Henrique Meirelles. Foto: Carta Capital


Sem atacar o sistema da dívida, mecanismo que produz sempre o mesmo resultado - desigualdades, pobreza, fome, desemprego etc., - o  país não conseguirá sair desta situação de crise econômica, política e social decadente em que se encontra.
Henrique Meireles, o escudo blindado de Temer, que se instalou no Palácio do Planalto desde então e, atualmente, articula junto ao Congresso a aprovação de um “alongamento” da dívida brasileira, mediante o lançamento de papéis do Tesouro Nacional, a juros incontroláveis (flutuantes) e com vencimentos em 100 anos, que será mais uma amarra para aprofundar o sistema de endividamento e favorecer a especulação por parte do capital financeiro. O mesmo aconteceu com a política “econômica” do Macri, na Argentina. Esse governo ilegítimo está abrindo mão da soberania nacional e comprometendo o futuro das próximas gerações, eternizando a dívida pública. Qualquer semelhança com Argentina não é mera coincidência. Macri e Meirelles são velhos comparsas e o processo para suprimir a democracia segue o mesmo roteiro aqui e ali, sob monitoramento e apoio dos países imperialistas.
A extrema concentração de capital industrial e financeiro, as guerras, o desemprego estrutural, a precarização do trabalho, as privatizações, os ajustes fiscais são parte do sistema neoliberal que sequestrou a democracia e tudo isso ocorre com o apoio da grande midia empresarial e com o financiamento público. O que resulta na radicalização dos ataques ao chamado “estado de direito” visando “derreter” a política, para que então consolidem seu projeto de pensamento único. O totalitarismo midiático a serviço dos piratas financistas confunde a opinião pública e determinam a política sem precisar passar por eleição. Essa mesma mídia age para desinformar a opinião pública e desmobilizar quaisquer tentativas de mobilização popular autônoma, criminalizando e incentivando o uso da violência como forma de conter as manifestações em defesa da vida, dos direitos e dos territórios.

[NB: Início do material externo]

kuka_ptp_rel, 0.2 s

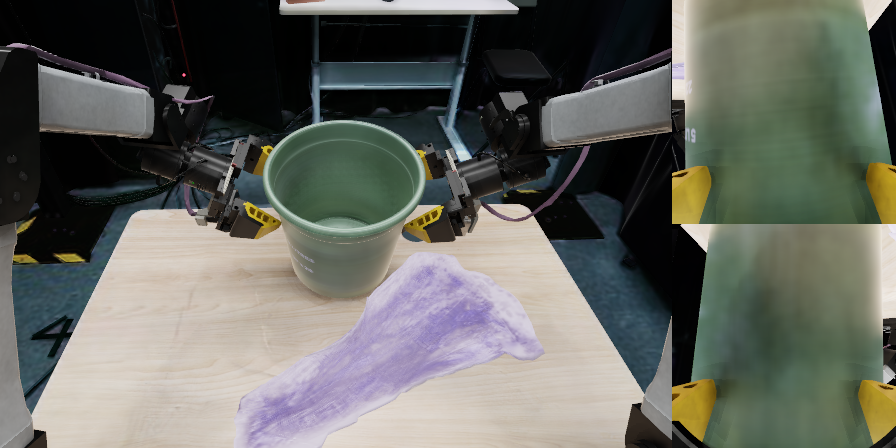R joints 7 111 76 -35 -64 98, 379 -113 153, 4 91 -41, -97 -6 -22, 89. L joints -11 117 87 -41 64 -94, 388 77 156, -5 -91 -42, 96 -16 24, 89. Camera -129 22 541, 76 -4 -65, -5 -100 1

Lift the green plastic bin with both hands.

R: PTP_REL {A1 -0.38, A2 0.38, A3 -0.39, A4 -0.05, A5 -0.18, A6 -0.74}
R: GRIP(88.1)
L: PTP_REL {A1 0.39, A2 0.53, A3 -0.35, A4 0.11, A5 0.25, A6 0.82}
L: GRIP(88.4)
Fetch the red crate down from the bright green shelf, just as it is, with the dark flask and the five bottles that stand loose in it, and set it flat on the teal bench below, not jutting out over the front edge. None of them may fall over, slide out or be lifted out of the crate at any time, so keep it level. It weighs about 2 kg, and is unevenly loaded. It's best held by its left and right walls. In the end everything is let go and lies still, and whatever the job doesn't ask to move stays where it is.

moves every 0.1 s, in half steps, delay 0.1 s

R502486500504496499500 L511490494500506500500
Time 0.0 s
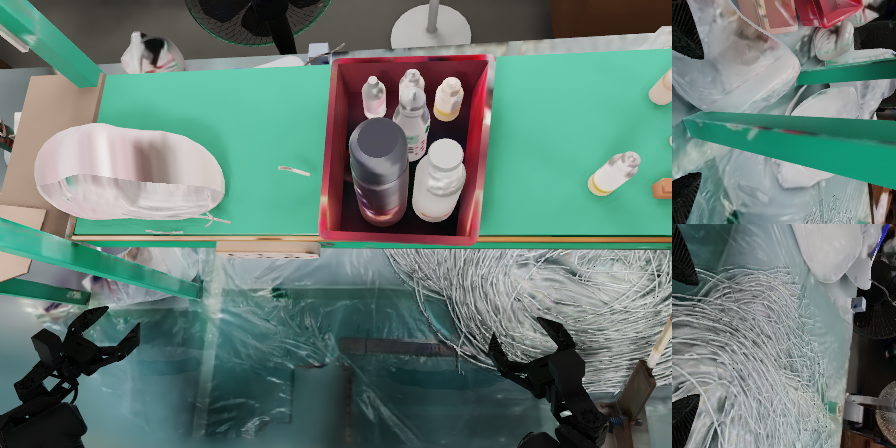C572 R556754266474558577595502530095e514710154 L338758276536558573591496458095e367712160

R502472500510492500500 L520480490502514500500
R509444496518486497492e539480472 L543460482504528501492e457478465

Tudo e todos viramos mercadorias. Assim chegamos, no século XXI, ao tão propagado Estado mínimo neoliberal e de um Estado máximo para financiar o avanço das fronteiras territoriais do capital. O Estado é máximo também quando se trata de garantir os lucros das empresas e a impor o controle social por meio do recrudescimento do Estado penal e da militarização. Enquanto isso, generosos resultados primários são conquistados para pagar os credores da dívida, mais que isso, bens e empresas públicas são abertas à capitalização e à privatização. Essa é a base do acordo entre máfias políticas, elites financeiras e a mídia empresarial. Mais do que nunca faz-se necessário a construção da unidade popular dos setores comprometidos com o desenvolvimento democrático e soberano do país para combater e derrotar o projeto dos inimigos do povo.

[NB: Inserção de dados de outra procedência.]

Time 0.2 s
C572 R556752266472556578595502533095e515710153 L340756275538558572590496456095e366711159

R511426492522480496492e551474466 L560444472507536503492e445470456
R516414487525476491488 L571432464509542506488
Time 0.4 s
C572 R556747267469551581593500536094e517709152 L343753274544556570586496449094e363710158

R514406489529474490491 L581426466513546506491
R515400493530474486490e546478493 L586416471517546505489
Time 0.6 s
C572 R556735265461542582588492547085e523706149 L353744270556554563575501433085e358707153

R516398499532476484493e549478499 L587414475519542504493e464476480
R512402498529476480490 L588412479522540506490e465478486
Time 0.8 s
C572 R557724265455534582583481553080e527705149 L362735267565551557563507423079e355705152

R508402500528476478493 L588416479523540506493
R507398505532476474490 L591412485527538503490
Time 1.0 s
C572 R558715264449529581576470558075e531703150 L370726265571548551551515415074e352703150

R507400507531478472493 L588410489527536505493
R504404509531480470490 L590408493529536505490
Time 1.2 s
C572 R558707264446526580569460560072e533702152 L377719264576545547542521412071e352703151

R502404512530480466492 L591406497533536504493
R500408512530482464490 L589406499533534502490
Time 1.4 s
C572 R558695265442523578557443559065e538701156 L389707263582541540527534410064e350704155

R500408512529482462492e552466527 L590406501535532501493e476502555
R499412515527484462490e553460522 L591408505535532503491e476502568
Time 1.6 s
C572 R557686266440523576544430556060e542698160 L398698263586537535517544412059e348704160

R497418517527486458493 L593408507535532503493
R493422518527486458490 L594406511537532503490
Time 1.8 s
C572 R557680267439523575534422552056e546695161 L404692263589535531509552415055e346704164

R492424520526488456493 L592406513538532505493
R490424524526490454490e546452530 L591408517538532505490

Queremos democracia real já! Precisamos criar espaços de democracia direta como Assembleias Populares e outros instrumentos de convergência dos movimentos populares, bem como, fortalecer os nossos próprios meios de comunicação apoiando iniciativas amplas de mídia alternativa em todo o país. A crise de projeto ao qual o país vem passando, agudizada pelo caos criado pela agenda ultraliberal do governo golpista, precisa ter como resposta a mobilização social e a construção de um projeto popular alternativo de país, fomentada desde os de baixo.

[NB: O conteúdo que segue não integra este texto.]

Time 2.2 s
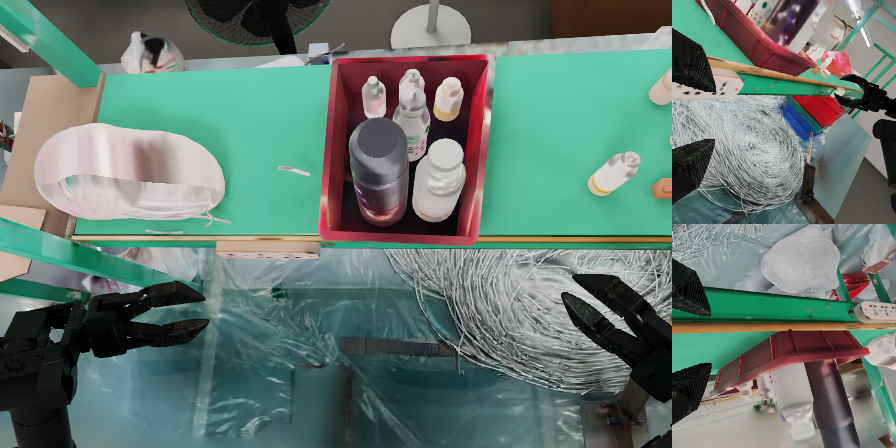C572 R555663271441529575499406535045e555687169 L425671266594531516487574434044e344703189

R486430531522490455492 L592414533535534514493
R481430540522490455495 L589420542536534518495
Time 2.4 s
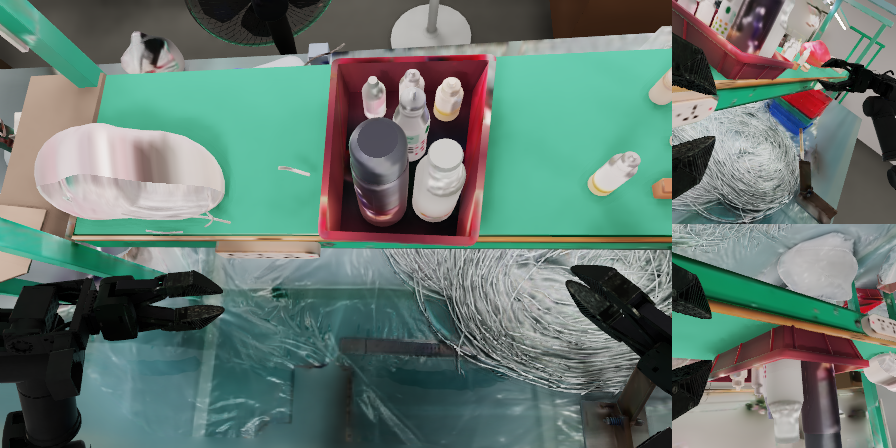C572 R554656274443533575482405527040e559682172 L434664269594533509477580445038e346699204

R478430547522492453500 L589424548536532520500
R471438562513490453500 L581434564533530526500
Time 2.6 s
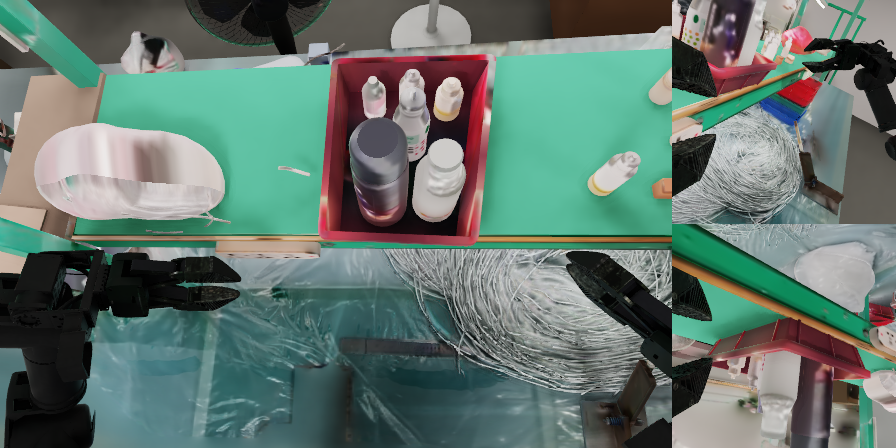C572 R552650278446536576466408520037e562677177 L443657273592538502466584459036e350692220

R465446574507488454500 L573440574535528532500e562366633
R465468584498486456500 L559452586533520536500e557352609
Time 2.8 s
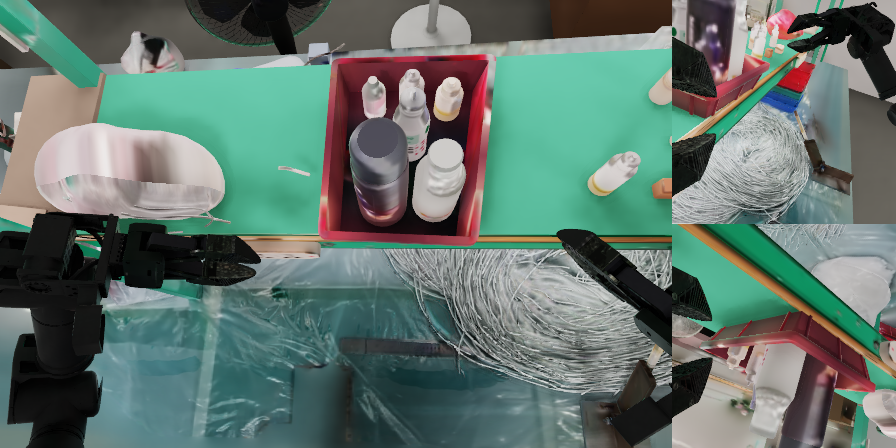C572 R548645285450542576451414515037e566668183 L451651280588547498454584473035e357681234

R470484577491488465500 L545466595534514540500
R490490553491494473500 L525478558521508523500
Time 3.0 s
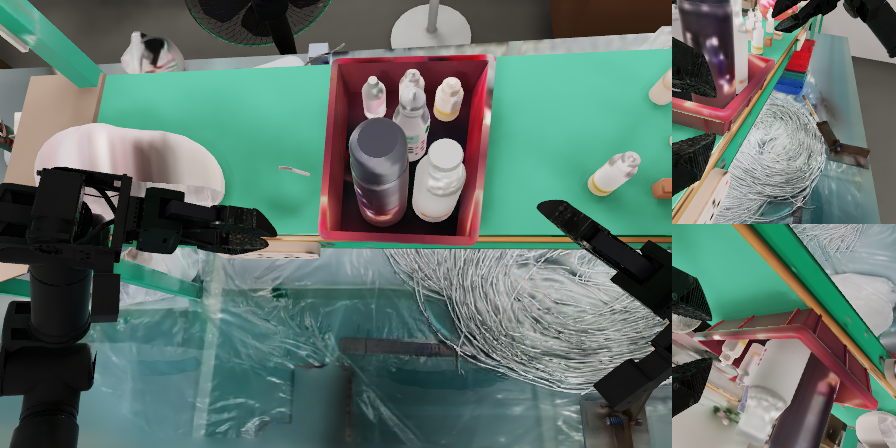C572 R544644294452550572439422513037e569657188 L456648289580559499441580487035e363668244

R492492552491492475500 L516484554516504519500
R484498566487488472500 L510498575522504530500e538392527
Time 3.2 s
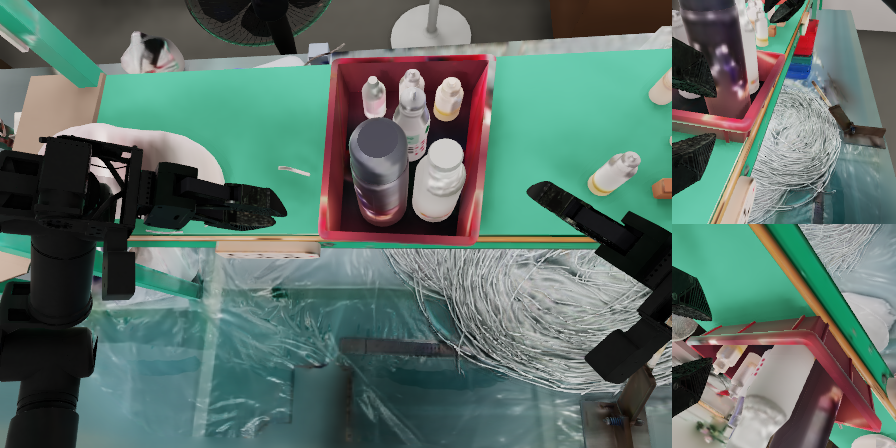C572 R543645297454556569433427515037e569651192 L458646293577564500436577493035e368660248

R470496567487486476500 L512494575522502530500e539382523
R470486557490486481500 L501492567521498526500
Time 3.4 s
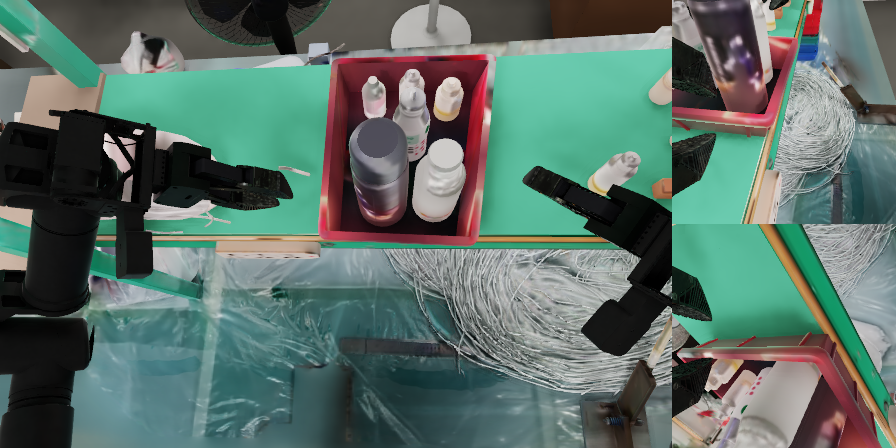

Há quase 20 anos a Rede Jubileu Sul se dedica à luta dos povos excluídos, vítimas diretas da máquina do endividamento. Neste processo de resgate da democracia, exigimos uma AUDITORIA INTEGRAL DA DÍVIDA PÚBLICA brasileira. É preciso expor para toda a nação quem são os verdadeiros credores. Lembremos sempre que essas dívidas são imperdoáveis! Não devemos, não pagamos! Nós, os povos, somos os verdadeiros credores!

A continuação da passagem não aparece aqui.